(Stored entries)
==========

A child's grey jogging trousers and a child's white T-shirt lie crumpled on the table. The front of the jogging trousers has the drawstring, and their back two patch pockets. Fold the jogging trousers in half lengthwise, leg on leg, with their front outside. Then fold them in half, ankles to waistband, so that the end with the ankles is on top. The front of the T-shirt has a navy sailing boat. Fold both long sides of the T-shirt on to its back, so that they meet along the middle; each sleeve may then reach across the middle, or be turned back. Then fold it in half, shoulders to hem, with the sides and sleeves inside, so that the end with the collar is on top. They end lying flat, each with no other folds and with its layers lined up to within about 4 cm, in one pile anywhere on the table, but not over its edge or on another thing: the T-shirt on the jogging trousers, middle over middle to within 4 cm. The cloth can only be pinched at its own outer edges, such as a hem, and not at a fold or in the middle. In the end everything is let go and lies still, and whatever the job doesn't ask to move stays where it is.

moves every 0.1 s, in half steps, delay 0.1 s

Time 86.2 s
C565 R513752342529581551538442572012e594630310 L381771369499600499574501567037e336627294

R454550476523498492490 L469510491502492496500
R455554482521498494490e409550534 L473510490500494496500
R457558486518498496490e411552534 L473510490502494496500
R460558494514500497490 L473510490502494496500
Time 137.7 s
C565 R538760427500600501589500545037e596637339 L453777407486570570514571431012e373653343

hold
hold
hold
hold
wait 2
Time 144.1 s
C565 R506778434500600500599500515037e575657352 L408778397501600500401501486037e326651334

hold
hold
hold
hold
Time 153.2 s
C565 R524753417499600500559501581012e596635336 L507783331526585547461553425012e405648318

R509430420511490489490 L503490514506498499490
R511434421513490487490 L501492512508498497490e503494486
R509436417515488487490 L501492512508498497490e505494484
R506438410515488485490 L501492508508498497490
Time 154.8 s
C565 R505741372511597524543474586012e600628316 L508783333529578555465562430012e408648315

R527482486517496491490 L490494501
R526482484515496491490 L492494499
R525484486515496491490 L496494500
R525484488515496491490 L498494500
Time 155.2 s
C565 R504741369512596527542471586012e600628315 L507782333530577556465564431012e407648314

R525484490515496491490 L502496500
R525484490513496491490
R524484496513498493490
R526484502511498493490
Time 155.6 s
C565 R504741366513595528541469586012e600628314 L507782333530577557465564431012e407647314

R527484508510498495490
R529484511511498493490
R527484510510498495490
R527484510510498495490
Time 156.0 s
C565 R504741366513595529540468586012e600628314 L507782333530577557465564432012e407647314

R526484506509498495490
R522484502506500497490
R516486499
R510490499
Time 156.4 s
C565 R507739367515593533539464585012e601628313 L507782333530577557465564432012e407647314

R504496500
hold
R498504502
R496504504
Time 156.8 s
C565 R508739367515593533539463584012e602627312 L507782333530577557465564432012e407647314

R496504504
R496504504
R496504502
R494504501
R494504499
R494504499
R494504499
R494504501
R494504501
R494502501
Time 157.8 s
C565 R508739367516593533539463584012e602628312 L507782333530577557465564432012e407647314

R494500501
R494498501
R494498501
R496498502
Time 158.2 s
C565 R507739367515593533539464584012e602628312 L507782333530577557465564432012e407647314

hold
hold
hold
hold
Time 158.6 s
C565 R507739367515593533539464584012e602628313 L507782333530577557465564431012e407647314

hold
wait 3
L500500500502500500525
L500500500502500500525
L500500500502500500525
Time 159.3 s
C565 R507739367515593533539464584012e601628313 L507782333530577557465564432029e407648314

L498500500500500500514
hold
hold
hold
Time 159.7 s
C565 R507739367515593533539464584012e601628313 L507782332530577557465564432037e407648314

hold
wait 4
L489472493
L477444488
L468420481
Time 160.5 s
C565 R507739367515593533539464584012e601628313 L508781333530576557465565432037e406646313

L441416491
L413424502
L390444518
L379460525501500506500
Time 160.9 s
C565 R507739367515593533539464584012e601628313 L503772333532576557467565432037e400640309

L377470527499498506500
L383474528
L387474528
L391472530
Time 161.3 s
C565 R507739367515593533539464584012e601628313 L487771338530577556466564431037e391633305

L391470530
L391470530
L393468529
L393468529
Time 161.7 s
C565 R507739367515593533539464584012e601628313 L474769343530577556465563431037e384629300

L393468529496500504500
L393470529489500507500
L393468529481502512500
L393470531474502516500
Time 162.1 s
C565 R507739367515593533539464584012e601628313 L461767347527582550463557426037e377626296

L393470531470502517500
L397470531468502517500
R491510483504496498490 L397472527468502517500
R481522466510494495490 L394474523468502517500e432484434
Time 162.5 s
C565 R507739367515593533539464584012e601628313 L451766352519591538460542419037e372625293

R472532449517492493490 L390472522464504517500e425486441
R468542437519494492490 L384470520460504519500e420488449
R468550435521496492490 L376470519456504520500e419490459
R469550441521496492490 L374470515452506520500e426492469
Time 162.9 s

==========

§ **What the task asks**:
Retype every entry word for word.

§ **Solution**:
A child's grey jogging trousers and a child's white T-shirt lie crumpled on the table. The front of the jogging trousers has the drawstring, and their back two patch pockets. Fold the jogging trousers in half lengthwise, leg on leg, with their front outside. Then fold them in half, ankles to waistband, so that the end with the ankles is on top. The front of the T-shirt has a navy sailing boat. Fold both long sides of the T-shirt on to its back, so that they meet along the middle; each sleeve may then reach across the middle, or be turned back. Then fold it in half, shoulders to hem, with the sides and sleeves inside, so that the end with the collar is on top. They end lying flat, each with no other folds and with its layers lined up to within about 4 cm, in one pile anywhere on the table, but not over its edge or on another thing: the T-shirt on the jogging trousers, middle over middle to within 4 cm. The cloth can only be pinched at its own outer edges, such as a hem, and not at a fold or in the middle. In the end everything is let go and lies still, and whatever the job doesn't ask to move stays where it is.

moves every 0.1 s, in half steps, delay 0.1 s

Time 86.2 s
C565 R513752342529581551538442572012e594630310 L381771369499600499574501567037e336627294

R454550476523498492490 L469510491502492496500
R455554482521498494490e409550534 L473510490500494496500
R457558486518498496490e411552534 L473510490502494496500
R460558494514500497490 L473510490502494496500
Time 137.7 s
C565 R538760427500600501589500545037e596637339 L453777407486570570514571431012e373653343

hold
hold
hold
hold
wait 2
Time 144.1 s
C565 R506778434500600500599500515037e575657352 L408778397501600500401501486037e326651334

hold
hold
hold
hold
Time 153.2 s
C565 R524753417499600500559501581012e596635336 L507783331526585547461553425012e405648318

R509430420511490489490 L503490514506498499490
R511434421513490487490 L501492512508498497490e503494486
R509436417515488487490 L501492512508498497490e505494484
R506438410515488485490 L501492508508498497490
Time 154.8 s
C565 R505741372511597524543474586012e600628316 L508783333529578555465562430012e408648315

R527482486517496491490 L490494501
R526482484515496491490 L492494499
R525484486515496491490 L496494500
R525484488515496491490 L498494500
Time 155.2 s
C565 R504741369512596527542471586012e600628315 L507782333530577556465564431012e407648314

R525484490515496491490 L502496500
R525484490513496491490
R524484496513498493490
R526484502511498493490
Time 155.6 s
C565 R504741366513595528541469586012e600628314 L507782333530577557465564431012e407647314

R527484508510498495490
R529484511511498493490
R527484510510498495490
R527484510510498495490
Time 156.0 s
C565 R504741366513595529540468586012e600628314 L507782333530577557465564432012e407647314

R526484506509498495490
R522484502506500497490
R516486499
R510490499
Time 156.4 s
C565 R507739367515593533539464585012e601628313 L507782333530577557465564432012e407647314

R504496500
hold
R498504502
R496504504
Time 156.8 s
C565 R508739367515593533539463584012e602627312 L507782333530577557465564432012e407647314

R496504504
R496504504
R496504502
R494504501
R494504499
R494504499
R494504499
R494504501
R494504501
R494502501
Time 157.8 s
C565 R508739367516593533539463584012e602628312 L507782333530577557465564432012e407647314

R494500501
R494498501
R494498501
R496498502
Time 158.2 s
C565 R507739367515593533539464584012e602628312 L507782333530577557465564432012e407647314

hold
hold
hold
hold
Time 158.6 s
C565 R507739367515593533539464584012e602628313 L507782333530577557465564431012e407647314

hold
wait 3
L500500500502500500525
L500500500502500500525
L500500500502500500525
Time 159.3 s
C565 R507739367515593533539464584012e601628313 L507782333530577557465564432029e407648314

L498500500500500500514
hold
hold
hold
Time 159.7 s
C565 R507739367515593533539464584012e601628313 L507782332530577557465564432037e407648314

hold
wait 4
L489472493
L477444488
L468420481
Time 160.5 s
C565 R507739367515593533539464584012e601628313 L508781333530576557465565432037e406646313

L441416491
L413424502
L390444518
L379460525501500506500
Time 160.9 s
C565 R507739367515593533539464584012e601628313 L503772333532576557467565432037e400640309

L377470527499498506500
L383474528
L387474528
L391472530
Time 161.3 s
C565 R507739367515593533539464584012e601628313 L487771338530577556466564431037e391633305

L391470530
L391470530
L393468529
L393468529
Time 161.7 s
C565 R507739367515593533539464584012e601628313 L474769343530577556465563431037e384629300

L393468529496500504500
L393470529489500507500
L393468529481502512500
L393470531474502516500
Time 162.1 s
C565 R507739367515593533539464584012e601628313 L461767347527582550463557426037e377626296

L393470531470502517500
L397470531468502517500
R491510483504496498490 L397472527468502517500
R481522466510494495490 L394474523468502517500e432484434
Time 162.5 s
C565 R507739367515593533539464584012e601628313 L451766352519591538460542419037e372625293

R472532449517492493490 L390472522464504517500e425486441
R468542437519494492490 L384470520460504519500e420488449
R468550435521496492490 L376470519456504520500e419490459
R469550441521496492490 L374470515452506520500e426492469
Time 162.9 s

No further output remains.